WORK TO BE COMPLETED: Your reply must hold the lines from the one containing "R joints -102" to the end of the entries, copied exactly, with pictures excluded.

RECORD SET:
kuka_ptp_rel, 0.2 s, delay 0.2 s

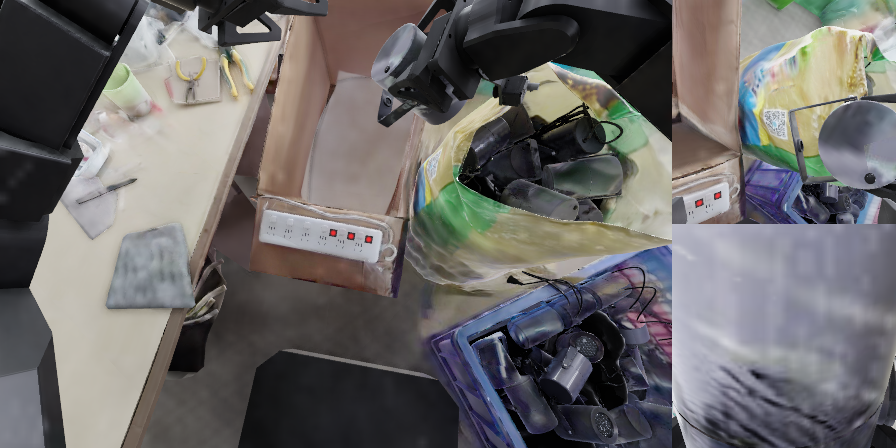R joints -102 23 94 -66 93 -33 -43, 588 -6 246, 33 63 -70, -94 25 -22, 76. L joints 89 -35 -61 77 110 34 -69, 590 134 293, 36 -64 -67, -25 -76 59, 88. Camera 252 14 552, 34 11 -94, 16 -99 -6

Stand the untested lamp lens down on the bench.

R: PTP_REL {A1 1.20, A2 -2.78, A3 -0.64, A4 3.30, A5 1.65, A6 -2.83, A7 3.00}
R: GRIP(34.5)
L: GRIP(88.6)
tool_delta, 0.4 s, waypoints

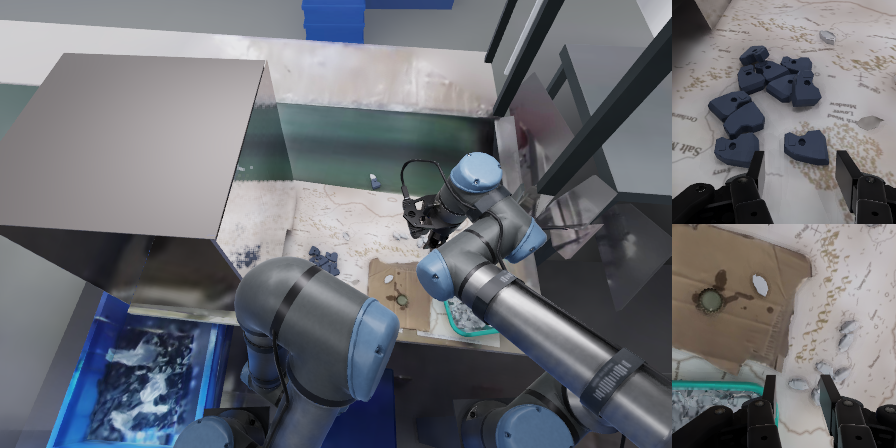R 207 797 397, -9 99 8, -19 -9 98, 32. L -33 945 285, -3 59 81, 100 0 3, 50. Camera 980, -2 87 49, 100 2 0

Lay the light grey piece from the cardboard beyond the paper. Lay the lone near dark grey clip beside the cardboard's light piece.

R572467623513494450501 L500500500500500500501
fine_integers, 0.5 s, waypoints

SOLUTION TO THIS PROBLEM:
R joints -102 23 94 -66 93 -33 -43, 588 -6 246, 33 63 -70, -94 25 -22, 76. L joints 89 -35 -61 77 110 34 -69, 590 134 293, 36 -64 -67, -25 -76 59, 88. Camera 252 14 552, 34 11 -94, 16 -99 -6

Stand the untested lamp lens down on the bench.

R: PTP_REL {A1 1.20, A2 -2.78, A3 -0.64, A4 3.30, A5 1.65, A6 -2.83, A7 3.00}
R: GRIP(34.5)
L: GRIP(88.6)
tool_delta, 0.4 s, waypoints

R 207 797 397, -9 99 8, -19 -9 98, 32. L -33 945 285, -3 59 81, 100 0 3, 50. Camera 980, -2 87 49, 100 2 0

Lay the light grey piece from the cardboard beyond the paper. Lay the lone near dark grey clip beside the cardboard's light piece.

R572467623513494450501 L500500500500500500501
fine_integers, 0.5 s, waypoints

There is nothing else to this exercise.